Конечно, Аллах не услышал мои молитвы. Тремя часами позже гарнизон в Кила Сафед перестрелял наших на пограничной станции. Теперь я знаю, что наш президент и аятолла хотели выйти из конфликта. Мы добились своего, они отомстили. Зуб за зуб, и ладно. Но кто скажет об этом другой стороне? Их посольство в Тегеране уничтожило свои шифровальные аппараты и радиостанции. Этот сукин сын, полковник, предпочел застрелиться, но не выдавать «государственные тайны». У нас не имелось ни прямых, ни дипломатических каналов. Никто не знал, как связаться с пакистанским руководством. Мы даже не знали, существует ли оно вообще. Началась неразбериха, которая вылилась в гнев, а гнев обратился на соседей. С каждым часом конфликт нарастал. Пограничные стычки, удары с воздуха. Все случилось очень быстро, всего три дня традиционной войны, при этом ни у одной из сторон не было четкой цели, только паническая ярость.
(Пожимает плечами).
— Мы породили чудовище, атомную тварь, которую не могла утихомирить ни одна из сторон… Тегеран, Исламабад, Ком, Лахор, Бандар Аббас, Ормара, Имам Хомейни, Фей-салабад. Никто не знает, сколько умерло от ядерных взрывов и сколько еще умрет, когда начнут расплываться радиационные облака — над нашими странами, над Индией, юго-восточной Азией, Тихим океаном, Америкой.

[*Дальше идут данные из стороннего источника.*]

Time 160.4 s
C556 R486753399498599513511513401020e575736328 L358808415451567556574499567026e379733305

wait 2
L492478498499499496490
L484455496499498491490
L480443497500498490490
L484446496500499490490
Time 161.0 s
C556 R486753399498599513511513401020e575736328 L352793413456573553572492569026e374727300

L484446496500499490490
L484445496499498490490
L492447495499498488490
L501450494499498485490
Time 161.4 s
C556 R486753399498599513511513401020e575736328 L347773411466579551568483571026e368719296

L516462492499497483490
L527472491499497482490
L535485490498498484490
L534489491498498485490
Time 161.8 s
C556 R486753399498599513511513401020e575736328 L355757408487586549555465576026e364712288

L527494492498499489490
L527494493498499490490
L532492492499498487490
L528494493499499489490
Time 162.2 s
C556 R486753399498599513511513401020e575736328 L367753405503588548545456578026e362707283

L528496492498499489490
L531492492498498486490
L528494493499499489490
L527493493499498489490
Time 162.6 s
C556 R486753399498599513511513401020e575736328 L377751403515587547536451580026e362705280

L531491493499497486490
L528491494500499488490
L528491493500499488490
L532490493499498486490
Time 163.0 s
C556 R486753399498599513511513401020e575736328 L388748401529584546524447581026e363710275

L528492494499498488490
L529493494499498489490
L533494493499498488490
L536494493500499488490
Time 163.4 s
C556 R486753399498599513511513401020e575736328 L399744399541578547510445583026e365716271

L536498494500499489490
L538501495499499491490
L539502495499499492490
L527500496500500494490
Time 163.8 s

Никто не знал, что так случится. Боже мой, они ведь помогали нам создавать атомную программу с нуля! Поставляли материалы, технологии, выступали в качестве посредника между нами и Южной Кореей, ренегатами из России… без наших мусульманских братьев мы бы не стали атомной державой. Этого никто не ожидал, но ведь никто не ждал и воскрешения мертвых, правда? Предвидеть такое мог только один, но я больше в него не верю.